Performance Guidelines
Spawning an isolate allocates a fresh heap and initialises a Dart VM worker
thread, which costs roughly 1–5 milliseconds on a typical desktop or
server. A computation that finishes in under a millisecond therefore pays more
in spawn overhead than it saves in parallelism. For short one-shot tasks
Isolate.run() is the right default. For frequently repeated work,
keep a long-lived isolate alive with Isolate.spawn() and send
jobs to it over a port rather than spawning and tearing down for each job.
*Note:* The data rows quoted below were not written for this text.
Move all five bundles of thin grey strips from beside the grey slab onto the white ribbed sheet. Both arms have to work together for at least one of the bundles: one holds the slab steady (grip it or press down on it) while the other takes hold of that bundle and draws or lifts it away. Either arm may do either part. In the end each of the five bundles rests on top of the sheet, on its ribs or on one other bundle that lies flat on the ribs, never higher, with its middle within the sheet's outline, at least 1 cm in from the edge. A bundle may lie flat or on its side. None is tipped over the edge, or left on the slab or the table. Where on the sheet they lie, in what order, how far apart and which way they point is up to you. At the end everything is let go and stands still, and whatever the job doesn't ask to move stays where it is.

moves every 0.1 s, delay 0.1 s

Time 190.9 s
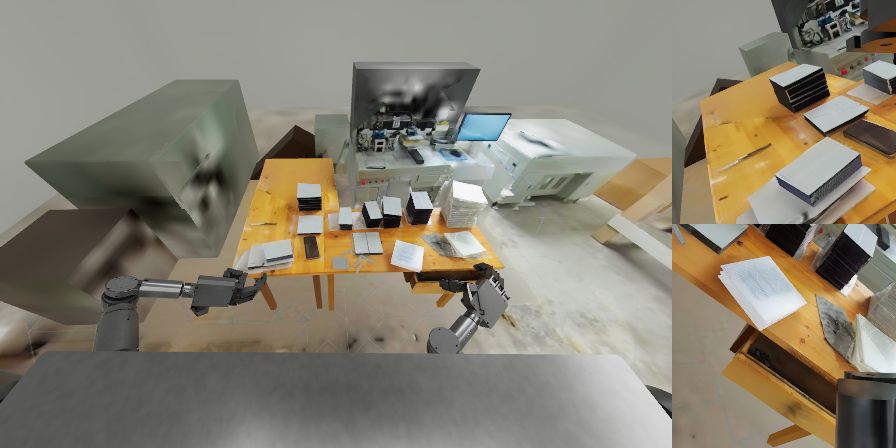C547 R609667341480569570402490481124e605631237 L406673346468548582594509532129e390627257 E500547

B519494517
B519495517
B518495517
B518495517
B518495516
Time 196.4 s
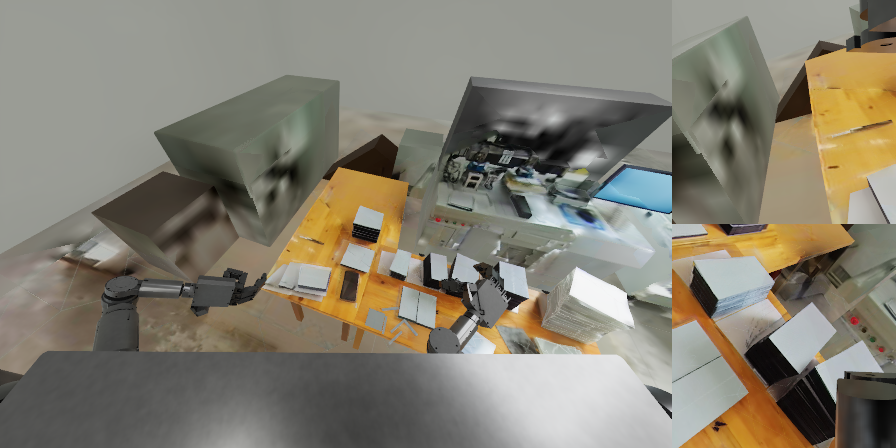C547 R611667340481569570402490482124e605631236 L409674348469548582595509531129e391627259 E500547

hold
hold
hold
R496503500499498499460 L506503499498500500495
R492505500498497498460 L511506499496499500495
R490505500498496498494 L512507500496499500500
Message copy cost scales with payload size. Every value sent through a
SendPort is deep-copied, so transferring a 10 MB list can
take longer than the computation itself. The escape hatch for large binary
buffers is TransferableTypedData: wrap a Uint8List
in TransferableTypedData.fromList() before sending, and the
buffer is transferred rather than copied. The sender's reference
becomes invalid after the transfer, but the receiver gets the data
instantaneously regardless of size.
A frequent mistake in server code is spawning a new isolate for every incoming
HTTP request. At low traffic this works, but under load the cumulative spawn
cost and memory pressure from dozens of simultaneous heaps can degrade
throughput more than the parallelism helps. A fixed-size worker pool — a small
number of long-lived isolates accepting job messages — amortises the startup
cost and caps peak memory consumption. As a rule of thumb: one-shot tasks suit
Isolate.run(); sustained high-frequency work suits a pool built
on Isolate.spawn().
Source
Dart Isolate.run, Dart Isolate class, Dart concurrency documentation
This tutorial covered Isolate.run() and when to prefer it over
Isolate.spawn(), bridging isolate output to a
Stream, offloading CPU work in an HTTP server, parallel file
processing from the CLI, and practical performance considerations.